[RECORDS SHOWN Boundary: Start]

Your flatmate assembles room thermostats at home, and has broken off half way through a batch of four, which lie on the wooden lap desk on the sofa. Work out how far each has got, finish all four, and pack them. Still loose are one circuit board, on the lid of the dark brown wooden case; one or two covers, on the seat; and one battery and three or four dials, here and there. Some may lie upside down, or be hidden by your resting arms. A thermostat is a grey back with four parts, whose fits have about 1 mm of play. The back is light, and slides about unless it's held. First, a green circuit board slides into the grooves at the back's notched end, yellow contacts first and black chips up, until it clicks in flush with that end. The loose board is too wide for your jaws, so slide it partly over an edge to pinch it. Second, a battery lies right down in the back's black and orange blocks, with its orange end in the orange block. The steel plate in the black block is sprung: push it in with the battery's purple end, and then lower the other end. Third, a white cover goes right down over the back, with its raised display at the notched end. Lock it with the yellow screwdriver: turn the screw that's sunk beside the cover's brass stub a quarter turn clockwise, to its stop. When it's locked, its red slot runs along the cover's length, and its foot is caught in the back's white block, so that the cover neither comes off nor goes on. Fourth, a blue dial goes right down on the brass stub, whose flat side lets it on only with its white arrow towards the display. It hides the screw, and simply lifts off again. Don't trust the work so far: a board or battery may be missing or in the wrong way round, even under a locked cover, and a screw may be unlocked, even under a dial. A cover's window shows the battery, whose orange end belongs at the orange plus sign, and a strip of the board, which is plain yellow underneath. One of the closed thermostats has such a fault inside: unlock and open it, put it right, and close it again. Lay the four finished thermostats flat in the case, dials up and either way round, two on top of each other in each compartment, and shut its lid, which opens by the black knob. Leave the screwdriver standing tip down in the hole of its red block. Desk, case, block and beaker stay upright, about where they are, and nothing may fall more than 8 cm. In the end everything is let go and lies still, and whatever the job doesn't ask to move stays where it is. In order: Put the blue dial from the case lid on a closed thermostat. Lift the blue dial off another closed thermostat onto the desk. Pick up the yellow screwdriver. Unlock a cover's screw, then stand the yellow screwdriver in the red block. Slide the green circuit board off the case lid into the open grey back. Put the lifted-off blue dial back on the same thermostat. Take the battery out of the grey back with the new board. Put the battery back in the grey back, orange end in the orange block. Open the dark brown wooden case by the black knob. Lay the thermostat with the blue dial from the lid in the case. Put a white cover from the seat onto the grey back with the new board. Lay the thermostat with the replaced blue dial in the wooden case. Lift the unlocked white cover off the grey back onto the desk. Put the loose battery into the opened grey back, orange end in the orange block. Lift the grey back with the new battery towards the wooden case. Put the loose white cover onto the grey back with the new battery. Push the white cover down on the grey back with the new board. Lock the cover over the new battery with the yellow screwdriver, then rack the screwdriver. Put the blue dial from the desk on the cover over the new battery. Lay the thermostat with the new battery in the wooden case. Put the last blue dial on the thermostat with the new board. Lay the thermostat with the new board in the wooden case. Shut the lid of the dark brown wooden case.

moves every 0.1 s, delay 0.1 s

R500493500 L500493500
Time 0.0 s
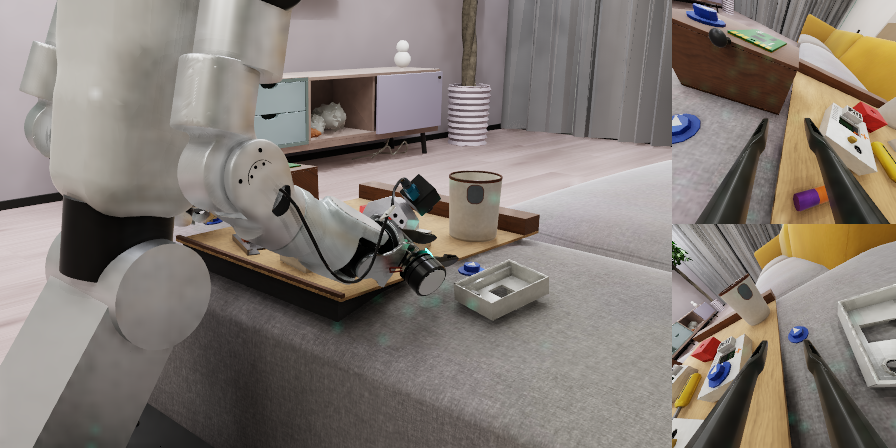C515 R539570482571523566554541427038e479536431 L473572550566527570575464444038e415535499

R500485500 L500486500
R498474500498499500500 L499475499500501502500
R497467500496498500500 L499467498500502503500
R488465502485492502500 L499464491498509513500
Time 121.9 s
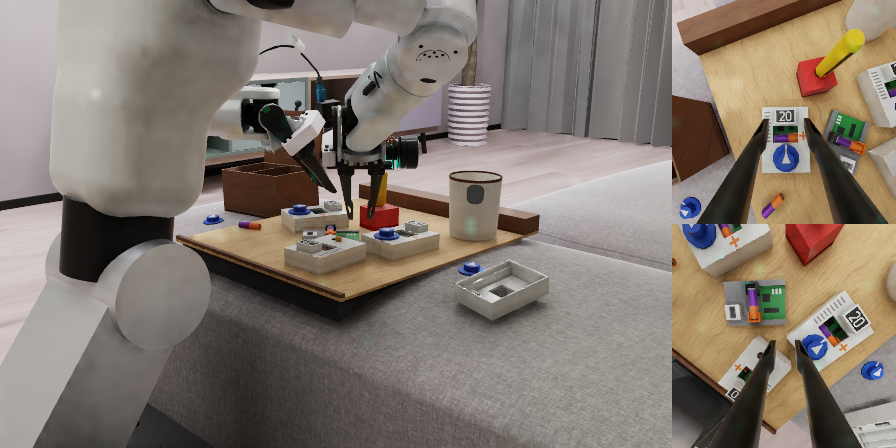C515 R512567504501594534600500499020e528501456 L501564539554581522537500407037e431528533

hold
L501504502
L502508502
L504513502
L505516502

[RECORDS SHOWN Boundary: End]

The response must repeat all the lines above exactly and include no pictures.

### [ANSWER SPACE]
Your flatmate assembles room thermostats at home, and has broken off half way through a batch of four, which lie on the wooden lap desk on the sofa. Work out how far each has got, finish all four, and pack them. Still loose are one circuit board, on the lid of the dark brown wooden case; one or two covers, on the seat; and one battery and three or four dials, here and there. Some may lie upside down, or be hidden by your resting arms. A thermostat is a grey back with four parts, whose fits have about 1 mm of play. The back is light, and slides about unless it's held. First, a green circuit board slides into the grooves at the back's notched end, yellow contacts first and black chips up, until it clicks in flush with that end. The loose board is too wide for your jaws, so slide it partly over an edge to pinch it. Second, a battery lies right down in the back's black and orange blocks, with its orange end in the orange block. The steel plate in the black block is sprung: push it in with the battery's purple end, and then lower the other end. Third, a white cover goes right down over the back, with its raised display at the notched end. Lock it with the yellow screwdriver: turn the screw that's sunk beside the cover's brass stub a quarter turn clockwise, to its stop. When it's locked, its red slot runs along the cover's length, and its foot is caught in the back's white block, so that the cover neither comes off nor goes on. Fourth, a blue dial goes right down on the brass stub, whose flat side lets it on only with its white arrow towards the display. It hides the screw, and simply lifts off again. Don't trust the work so far: a board or battery may be missing or in the wrong way round, even under a locked cover, and a screw may be unlocked, even under a dial. A cover's window shows the battery, whose orange end belongs at the orange plus sign, and a strip of the board, which is plain yellow underneath. One of the closed thermostats has such a fault inside: unlock and open it, put it right, and close it again. Lay the four finished thermostats flat in the case, dials up and either way round, two on top of each other in each compartment, and shut its lid, which opens by the black knob. Leave the screwdriver standing tip down in the hole of its red block. Desk, case, block and beaker stay upright, about where they are, and nothing may fall more than 8 cm. In the end everything is let go and lies still, and whatever the job doesn't ask to move stays where it is. In order: Put the blue dial from the case lid on a closed thermostat. Lift the blue dial off another closed thermostat onto the desk. Pick up the yellow screwdriver. Unlock a cover's screw, then stand the yellow screwdriver in the red block. Slide the green circuit board off the case lid into the open grey back. Put the lifted-off blue dial back on the same thermostat. Take the battery out of the grey back with the new board. Put the battery back in the grey back, orange end in the orange block. Open the dark brown wooden case by the black knob. Lay the thermostat with the blue dial from the lid in the case. Put a white cover from the seat onto the grey back with the new board. Lay the thermostat with the replaced blue dial in the wooden case. Lift the unlocked white cover off the grey back onto the desk. Put the loose battery into the opened grey back, orange end in the orange block. Lift the grey back with the new battery towards the wooden case. Put the loose white cover onto the grey back with the new battery. Push the white cover down on the grey back with the new board. Lock the cover over the new battery with the yellow screwdriver, then rack the screwdriver. Put the blue dial from the desk on the cover over the new battery. Lay the thermostat with the new battery in the wooden case. Put the last blue dial on the thermostat with the new board. Lay the thermostat with the new board in the wooden case. Shut the lid of the dark brown wooden case.

moves every 0.1 s, delay 0.1 s

R500493500 L500493500
Time 0.0 s
C515 R539570482571523566554541427038e479536431 L473572550566527570575464444038e415535499

R500485500 L500486500
R498474500498499500500 L499475499500501502500
R497467500496498500500 L499467498500502503500
R488465502485492502500 L499464491498509513500
Time 121.9 s
C515 R512567504501594534600500499020e528501456 L501564539554581522537500407037e431528533

hold
L501504502
L502508502
L504513502
L505516502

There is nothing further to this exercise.